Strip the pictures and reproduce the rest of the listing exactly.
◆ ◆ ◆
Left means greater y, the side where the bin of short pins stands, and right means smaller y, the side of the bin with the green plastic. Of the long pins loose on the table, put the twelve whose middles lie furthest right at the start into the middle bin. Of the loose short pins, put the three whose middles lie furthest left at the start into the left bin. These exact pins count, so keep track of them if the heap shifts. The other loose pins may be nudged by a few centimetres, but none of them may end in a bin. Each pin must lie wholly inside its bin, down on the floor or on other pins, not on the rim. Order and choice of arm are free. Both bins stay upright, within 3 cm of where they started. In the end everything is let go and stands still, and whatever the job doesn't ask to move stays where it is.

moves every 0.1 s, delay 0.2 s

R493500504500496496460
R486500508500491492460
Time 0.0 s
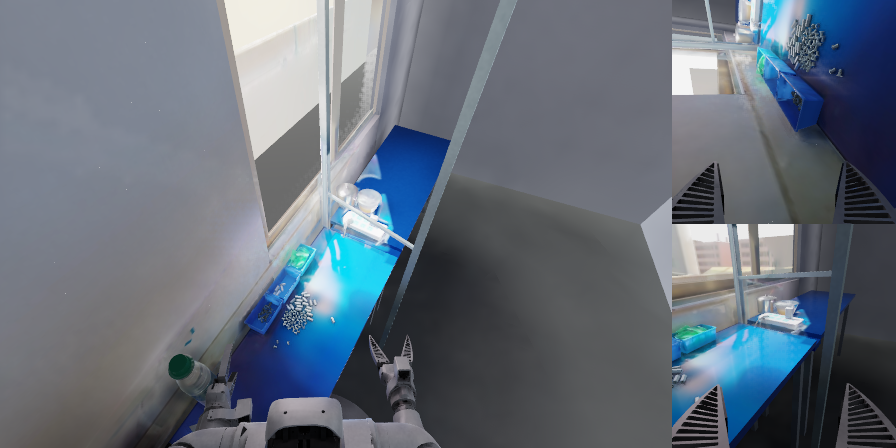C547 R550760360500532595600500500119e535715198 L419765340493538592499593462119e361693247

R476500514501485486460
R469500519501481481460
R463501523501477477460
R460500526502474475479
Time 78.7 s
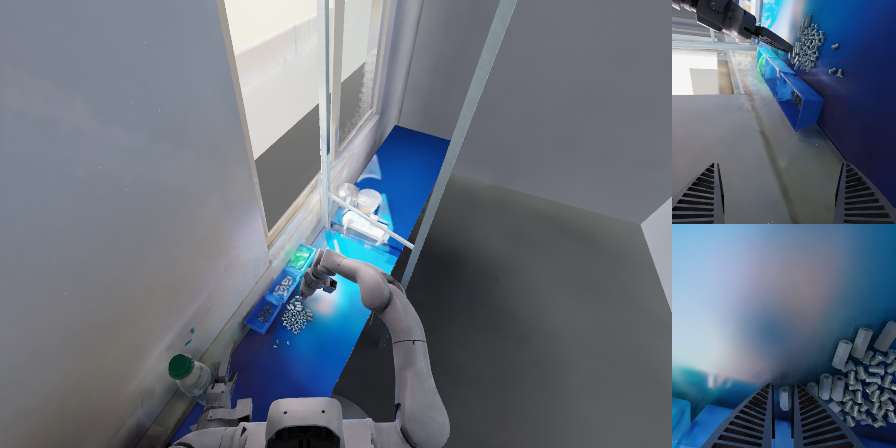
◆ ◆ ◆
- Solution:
Left means greater y, the side where the bin of short pins stands, and right means smaller y, the side of the bin with the green plastic. Of the long pins loose on the table, put the twelve whose middles lie furthest right at the start into the middle bin. Of the loose short pins, put the three whose middles lie furthest left at the start into the left bin. These exact pins count, so keep track of them if the heap shifts. The other loose pins may be nudged by a few centimetres, but none of them may end in a bin. Each pin must lie wholly inside its bin, down on the floor or on other pins, not on the rim. Order and choice of arm are free. Both bins stay upright, within 3 cm of where they started. In the end everything is let go and stands still, and whatever the job doesn't ask to move stays where it is.

moves every 0.1 s, delay 0.2 s

R493500504500496496460
R486500508500491492460
Time 0.0 s
C547 R550760360500532595600500500119e535715198 L419765340493538592499593462119e361693247

R476500514501485486460
R469500519501481481460
R463501523501477477460
R460500526502474475479
Time 78.7 s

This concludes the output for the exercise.